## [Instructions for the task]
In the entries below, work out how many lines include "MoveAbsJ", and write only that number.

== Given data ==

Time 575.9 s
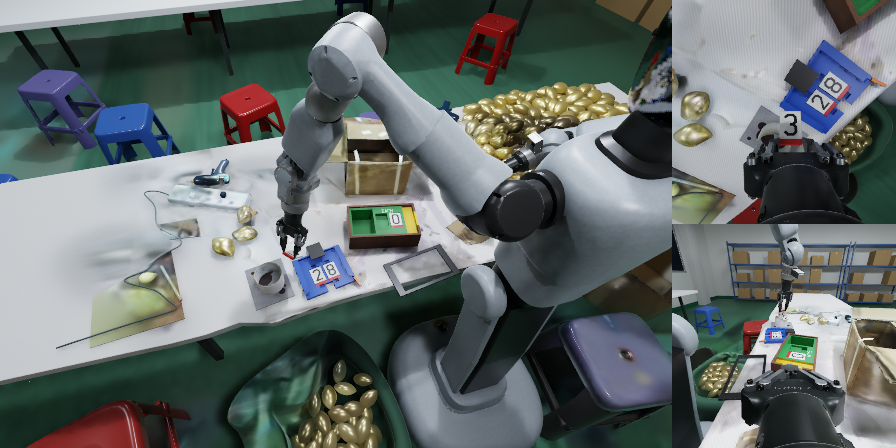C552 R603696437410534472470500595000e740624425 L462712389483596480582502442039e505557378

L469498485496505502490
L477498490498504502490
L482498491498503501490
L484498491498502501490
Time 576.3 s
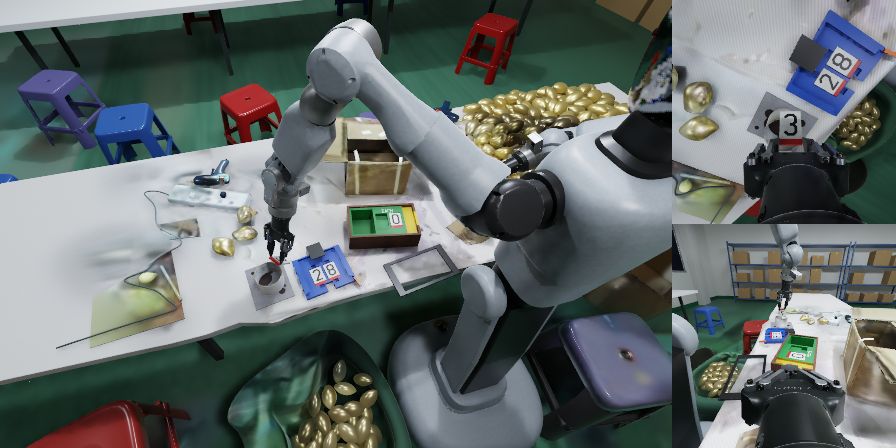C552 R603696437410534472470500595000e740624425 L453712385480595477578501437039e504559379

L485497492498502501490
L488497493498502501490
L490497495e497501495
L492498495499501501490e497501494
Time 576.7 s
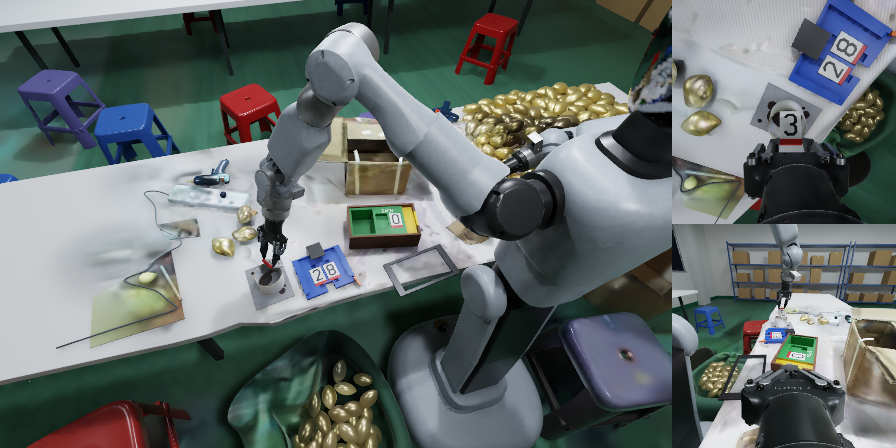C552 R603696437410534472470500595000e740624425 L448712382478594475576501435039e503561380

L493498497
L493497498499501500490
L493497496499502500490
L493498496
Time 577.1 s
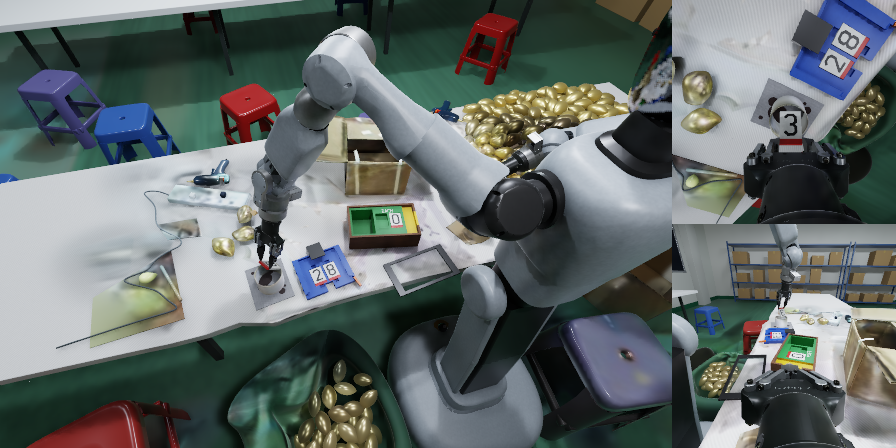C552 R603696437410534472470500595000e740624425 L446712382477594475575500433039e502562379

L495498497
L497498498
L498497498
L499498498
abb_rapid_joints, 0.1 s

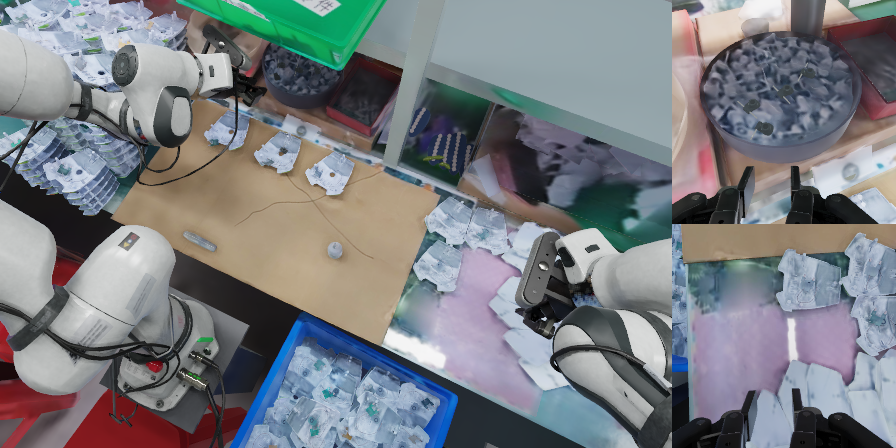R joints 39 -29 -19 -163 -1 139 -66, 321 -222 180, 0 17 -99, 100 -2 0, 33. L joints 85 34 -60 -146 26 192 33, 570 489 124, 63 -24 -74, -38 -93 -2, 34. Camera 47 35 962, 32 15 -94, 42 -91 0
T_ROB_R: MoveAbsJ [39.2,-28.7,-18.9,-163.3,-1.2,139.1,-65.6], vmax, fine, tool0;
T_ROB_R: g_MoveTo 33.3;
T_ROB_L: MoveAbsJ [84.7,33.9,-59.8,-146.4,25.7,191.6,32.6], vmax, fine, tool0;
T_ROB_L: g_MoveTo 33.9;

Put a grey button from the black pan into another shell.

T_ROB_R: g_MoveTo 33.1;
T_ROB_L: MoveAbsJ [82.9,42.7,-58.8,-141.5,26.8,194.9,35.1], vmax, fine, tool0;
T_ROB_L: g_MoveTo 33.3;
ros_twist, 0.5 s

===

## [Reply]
3